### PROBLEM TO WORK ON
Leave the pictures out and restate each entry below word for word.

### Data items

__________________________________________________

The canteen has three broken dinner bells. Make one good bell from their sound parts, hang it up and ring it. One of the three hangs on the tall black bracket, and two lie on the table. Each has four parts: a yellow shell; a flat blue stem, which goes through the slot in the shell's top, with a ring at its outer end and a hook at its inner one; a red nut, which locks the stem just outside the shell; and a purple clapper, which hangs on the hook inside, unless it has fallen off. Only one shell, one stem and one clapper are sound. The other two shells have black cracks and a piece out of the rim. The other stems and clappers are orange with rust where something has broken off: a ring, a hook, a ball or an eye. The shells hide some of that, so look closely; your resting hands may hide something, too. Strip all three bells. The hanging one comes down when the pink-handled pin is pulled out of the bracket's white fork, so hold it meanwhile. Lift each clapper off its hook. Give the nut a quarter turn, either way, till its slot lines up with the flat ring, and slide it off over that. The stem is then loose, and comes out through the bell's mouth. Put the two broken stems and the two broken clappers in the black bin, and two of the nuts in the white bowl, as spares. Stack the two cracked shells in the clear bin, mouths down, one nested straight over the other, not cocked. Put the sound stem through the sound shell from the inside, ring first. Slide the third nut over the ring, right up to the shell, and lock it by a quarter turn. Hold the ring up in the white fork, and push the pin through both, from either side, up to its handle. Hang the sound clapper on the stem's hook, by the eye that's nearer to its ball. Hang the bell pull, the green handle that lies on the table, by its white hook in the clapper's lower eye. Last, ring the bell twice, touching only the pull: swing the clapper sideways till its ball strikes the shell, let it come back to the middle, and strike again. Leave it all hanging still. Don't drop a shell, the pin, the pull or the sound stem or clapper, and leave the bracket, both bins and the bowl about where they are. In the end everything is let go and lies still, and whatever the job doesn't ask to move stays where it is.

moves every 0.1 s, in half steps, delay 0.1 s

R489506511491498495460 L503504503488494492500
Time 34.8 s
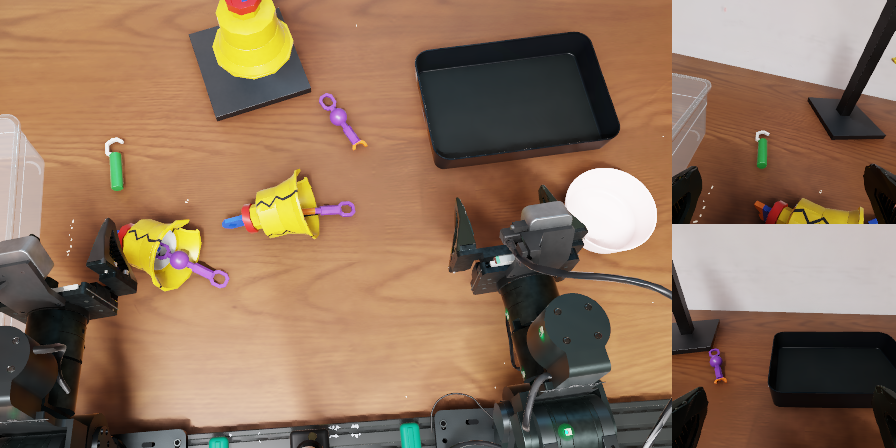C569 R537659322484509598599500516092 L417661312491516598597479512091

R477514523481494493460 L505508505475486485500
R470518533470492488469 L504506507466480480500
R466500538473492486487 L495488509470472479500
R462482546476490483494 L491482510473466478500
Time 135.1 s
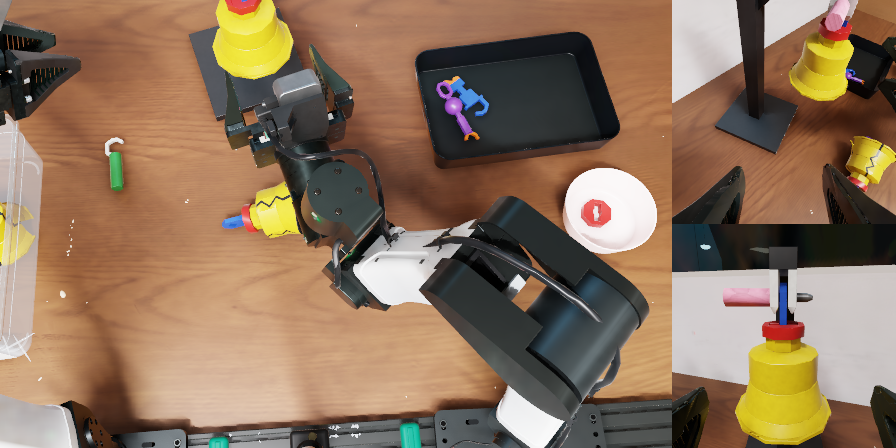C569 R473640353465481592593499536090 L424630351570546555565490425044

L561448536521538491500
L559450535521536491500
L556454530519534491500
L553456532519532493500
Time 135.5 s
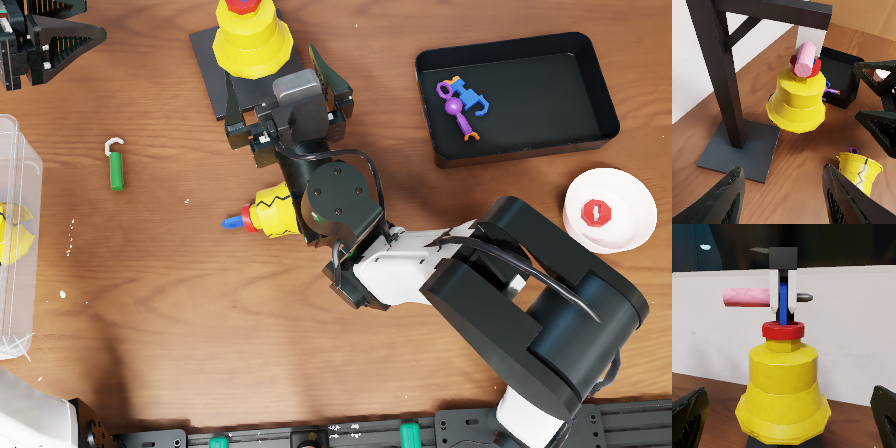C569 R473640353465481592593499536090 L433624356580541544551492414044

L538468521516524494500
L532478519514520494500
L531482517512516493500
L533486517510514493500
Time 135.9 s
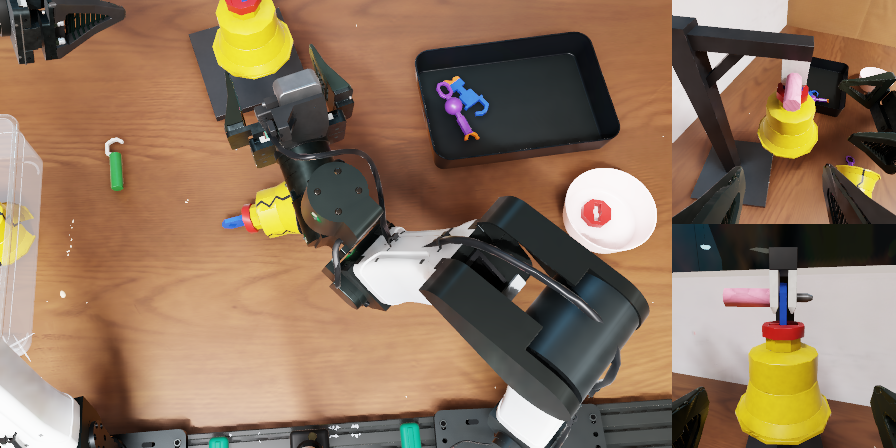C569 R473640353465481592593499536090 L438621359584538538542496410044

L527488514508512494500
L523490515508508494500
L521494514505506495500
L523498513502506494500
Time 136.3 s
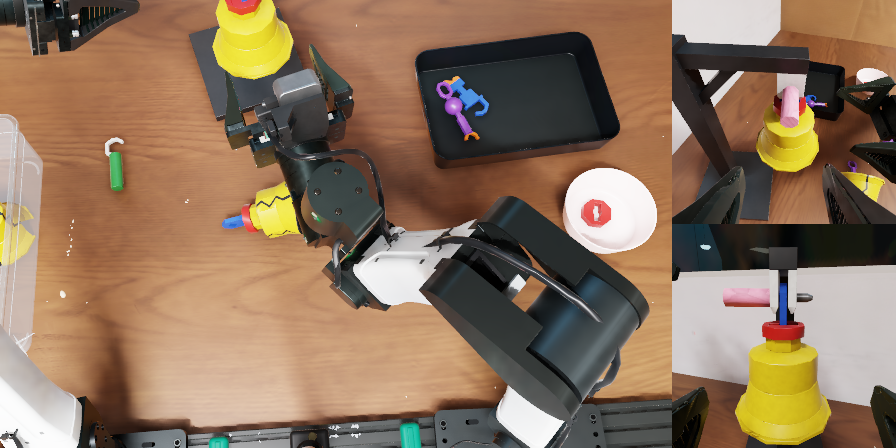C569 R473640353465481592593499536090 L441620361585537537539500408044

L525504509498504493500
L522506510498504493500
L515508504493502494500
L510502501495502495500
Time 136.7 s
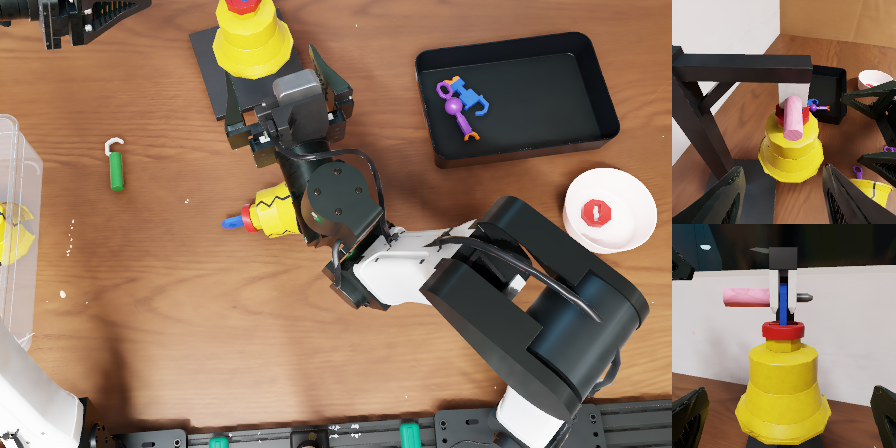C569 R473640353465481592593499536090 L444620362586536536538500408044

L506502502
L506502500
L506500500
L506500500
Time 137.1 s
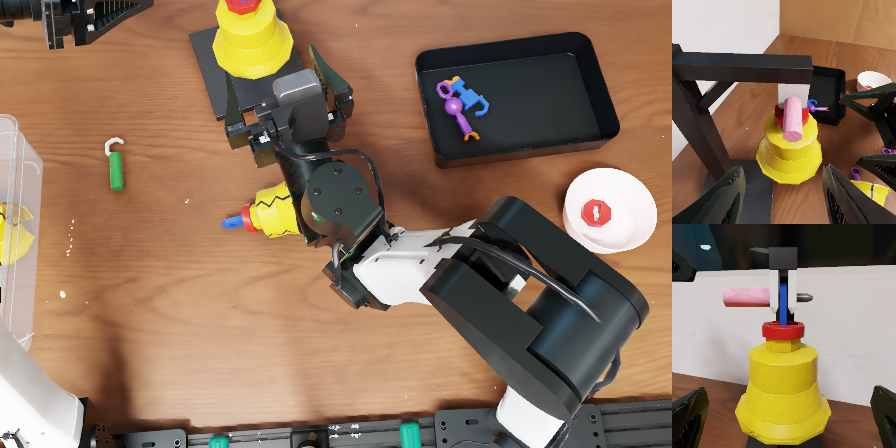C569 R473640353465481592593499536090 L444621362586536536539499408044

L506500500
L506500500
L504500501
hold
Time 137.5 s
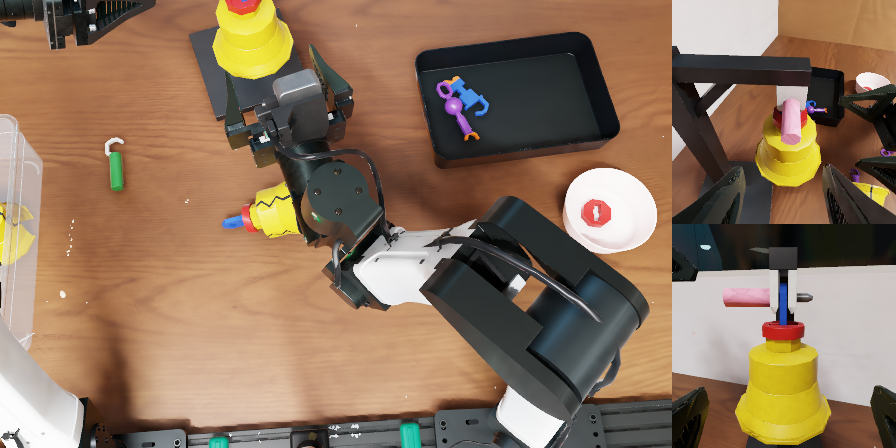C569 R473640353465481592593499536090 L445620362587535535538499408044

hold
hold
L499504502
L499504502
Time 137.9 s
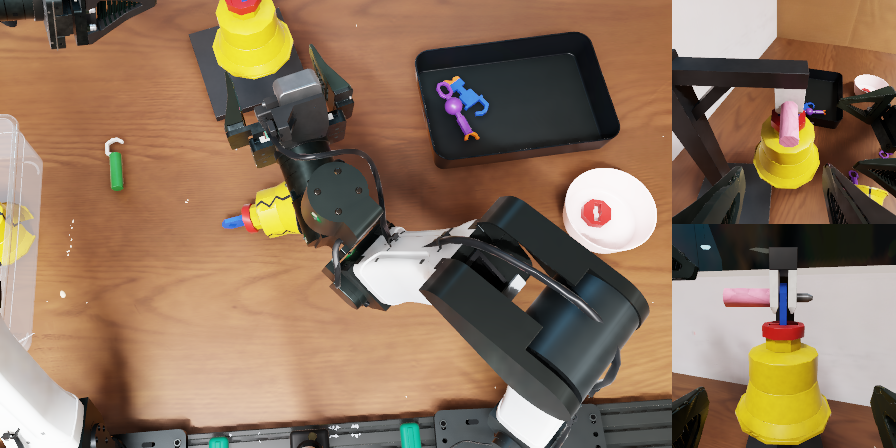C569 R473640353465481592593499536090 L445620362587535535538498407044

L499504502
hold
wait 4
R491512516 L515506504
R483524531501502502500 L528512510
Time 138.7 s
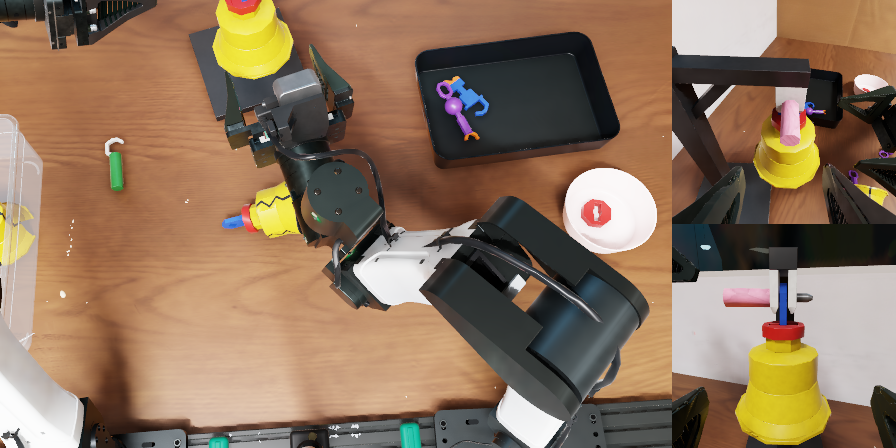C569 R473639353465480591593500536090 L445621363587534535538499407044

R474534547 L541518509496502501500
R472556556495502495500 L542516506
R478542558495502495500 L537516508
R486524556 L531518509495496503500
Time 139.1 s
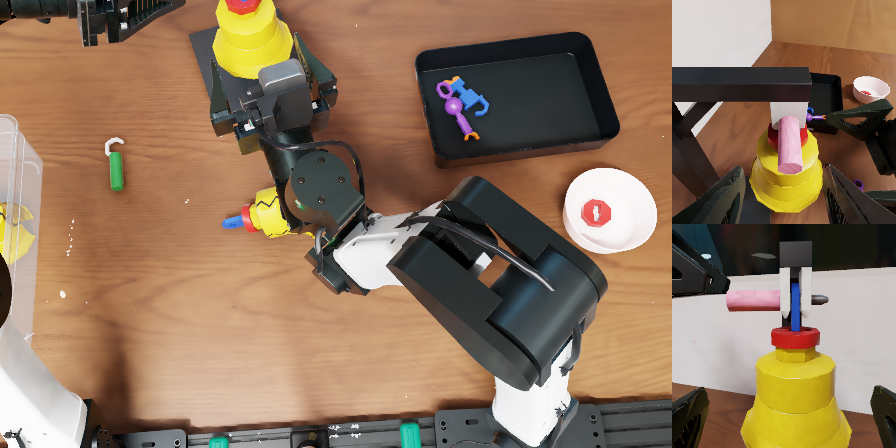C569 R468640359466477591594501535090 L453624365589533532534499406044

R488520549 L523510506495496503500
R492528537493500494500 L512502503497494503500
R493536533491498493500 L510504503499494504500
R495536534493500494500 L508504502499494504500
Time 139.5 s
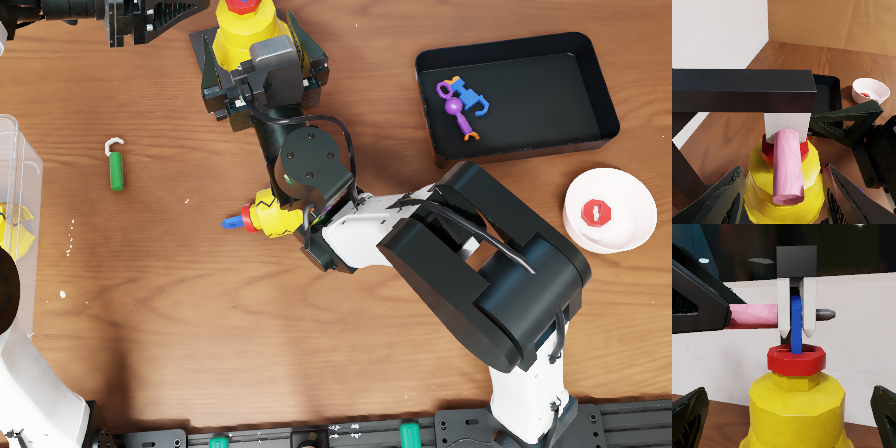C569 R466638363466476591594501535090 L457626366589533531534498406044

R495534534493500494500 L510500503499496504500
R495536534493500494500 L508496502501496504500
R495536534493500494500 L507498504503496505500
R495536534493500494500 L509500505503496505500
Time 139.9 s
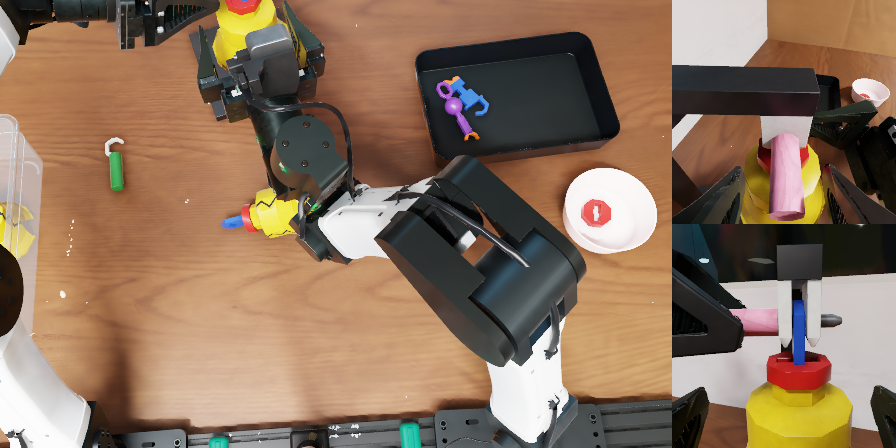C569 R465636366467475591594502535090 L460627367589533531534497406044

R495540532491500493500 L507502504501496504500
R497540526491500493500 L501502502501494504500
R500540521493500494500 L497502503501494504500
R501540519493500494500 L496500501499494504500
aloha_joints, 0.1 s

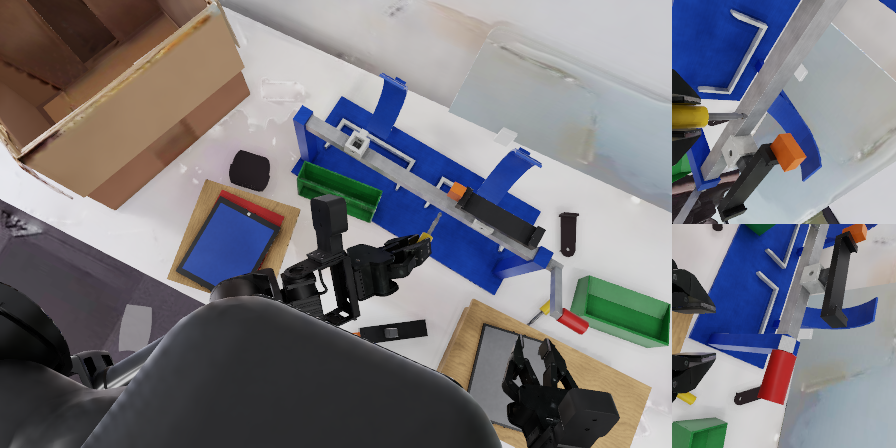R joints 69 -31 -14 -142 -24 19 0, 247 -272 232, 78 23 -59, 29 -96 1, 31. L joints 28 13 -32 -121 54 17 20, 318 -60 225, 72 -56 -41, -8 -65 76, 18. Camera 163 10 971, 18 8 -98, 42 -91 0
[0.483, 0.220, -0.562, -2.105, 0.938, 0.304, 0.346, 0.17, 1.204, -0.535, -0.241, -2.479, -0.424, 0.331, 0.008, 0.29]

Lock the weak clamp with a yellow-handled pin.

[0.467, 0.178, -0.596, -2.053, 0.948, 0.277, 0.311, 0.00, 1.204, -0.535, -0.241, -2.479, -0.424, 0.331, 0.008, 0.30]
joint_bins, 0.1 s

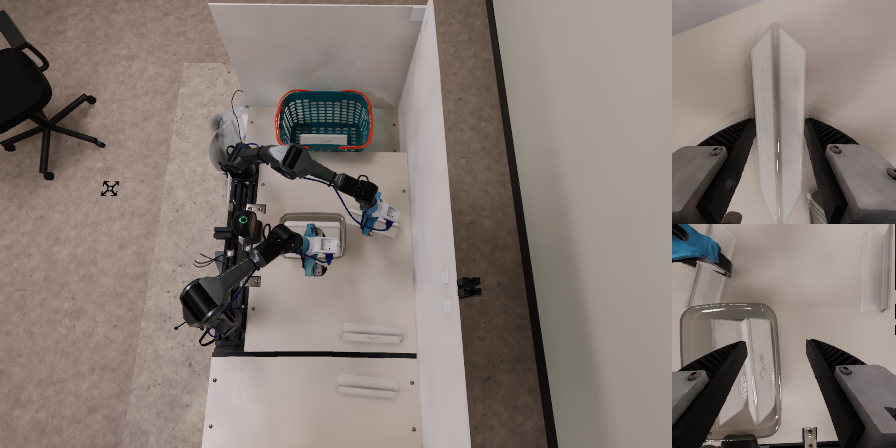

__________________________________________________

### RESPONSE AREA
The canteen has three broken dinner bells. Make one good bell from their sound parts, hang it up and ring it. One of the three hangs on the tall black bracket, and two lie on the table. Each has four parts: a yellow shell; a flat blue stem, which goes through the slot in the shell's top, with a ring at its outer end and a hook at its inner one; a red nut, which locks the stem just outside the shell; and a purple clapper, which hangs on the hook inside, unless it has fallen off. Only one shell, one stem and one clapper are sound. The other two shells have black cracks and a piece out of the rim. The other stems and clappers are orange with rust where something has broken off: a ring, a hook, a ball or an eye. The shells hide some of that, so look closely; your resting hands may hide something, too. Strip all three bells. The hanging one comes down when the pink-handled pin is pulled out of the bracket's white fork, so hold it meanwhile. Lift each clapper off its hook. Give the nut a quarter turn, either way, till its slot lines up with the flat ring, and slide it off over that. The stem is then loose, and comes out through the bell's mouth. Put the two broken stems and the two broken clappers in the black bin, and two of the nuts in the white bowl, as spares. Stack the two cracked shells in the clear bin, mouths down, one nested straight over the other, not cocked. Put the sound stem through the sound shell from the inside, ring first. Slide the third nut over the ring, right up to the shell, and lock it by a quarter turn. Hold the ring up in the white fork, and push the pin through both, from either side, up to its handle. Hang the sound clapper on the stem's hook, by the eye that's nearer to its ball. Hang the bell pull, the green handle that lies on the table, by its white hook in the clapper's lower eye. Last, ring the bell twice, touching only the pull: swing the clapper sideways till its ball strikes the shell, let it come back to the middle, and strike again. Leave it all hanging still. Don't drop a shell, the pin, the pull or the sound stem or clapper, and leave the bracket, both bins and the bowl about where they are. In the end everything is let go and lies still, and whatever the job doesn't ask to move stays where it is.

moves every 0.1 s, in half steps, delay 0.1 s

R489506511491498495460 L503504503488494492500
Time 34.8 s
C569 R537659322484509598599500516092 L417661312491516598597479512091

R477514523481494493460 L505508505475486485500
R470518533470492488469 L504506507466480480500
R466500538473492486487 L495488509470472479500
R462482546476490483494 L491482510473466478500
Time 135.1 s
C569 R473640353465481592593499536090 L424630351570546555565490425044

L561448536521538491500
L559450535521536491500
L556454530519534491500
L553456532519532493500
Time 135.5 s
C569 R473640353465481592593499536090 L433624356580541544551492414044

L538468521516524494500
L532478519514520494500
L531482517512516493500
L533486517510514493500
Time 135.9 s
C569 R473640353465481592593499536090 L438621359584538538542496410044

L527488514508512494500
L523490515508508494500
L521494514505506495500
L523498513502506494500
Time 136.3 s
C569 R473640353465481592593499536090 L441620361585537537539500408044

L525504509498504493500
L522506510498504493500
L515508504493502494500
L510502501495502495500
Time 136.7 s
C569 R473640353465481592593499536090 L444620362586536536538500408044

L506502502
L506502500
L506500500
L506500500
Time 137.1 s
C569 R473640353465481592593499536090 L444621362586536536539499408044

L506500500
L506500500
L504500501
hold
Time 137.5 s
C569 R473640353465481592593499536090 L445620362587535535538499408044

hold
hold
L499504502
L499504502
Time 137.9 s
C569 R473640353465481592593499536090 L445620362587535535538498407044

L499504502
hold
wait 4
R491512516 L515506504
R483524531501502502500 L528512510
Time 138.7 s
C569 R473639353465480591593500536090 L445621363587534535538499407044

R474534547 L541518509496502501500
R472556556495502495500 L542516506
R478542558495502495500 L537516508
R486524556 L531518509495496503500
Time 139.1 s
C569 R468640359466477591594501535090 L453624365589533532534499406044

R488520549 L523510506495496503500
R492528537493500494500 L512502503497494503500
R493536533491498493500 L510504503499494504500
R495536534493500494500 L508504502499494504500
Time 139.5 s
C569 R466638363466476591594501535090 L457626366589533531534498406044

R495534534493500494500 L510500503499496504500
R495536534493500494500 L508496502501496504500
R495536534493500494500 L507498504503496505500
R495536534493500494500 L509500505503496505500
Time 139.9 s
C569 R465636366467475591594502535090 L460627367589533531534497406044

R495540532491500493500 L507502504501496504500
R497540526491500493500 L501502502501494504500
R500540521493500494500 L497502503501494504500
R501540519493500494500 L496500501499494504500
aloha_joints, 0.1 s

R joints 69 -31 -14 -142 -24 19 0, 247 -272 232, 78 23 -59, 29 -96 1, 31. L joints 28 13 -32 -121 54 17 20, 318 -60 225, 72 -56 -41, -8 -65 76, 18. Camera 163 10 971, 18 8 -98, 42 -91 0
[0.483, 0.220, -0.562, -2.105, 0.938, 0.304, 0.346, 0.17, 1.204, -0.535, -0.241, -2.479, -0.424, 0.331, 0.008, 0.29]

Lock the weak clamp with a yellow-handled pin.

[0.467, 0.178, -0.596, -2.053, 0.948, 0.277, 0.311, 0.00, 1.204, -0.535, -0.241, -2.479, -0.424, 0.331, 0.008, 0.30]
joint_bins, 0.1 s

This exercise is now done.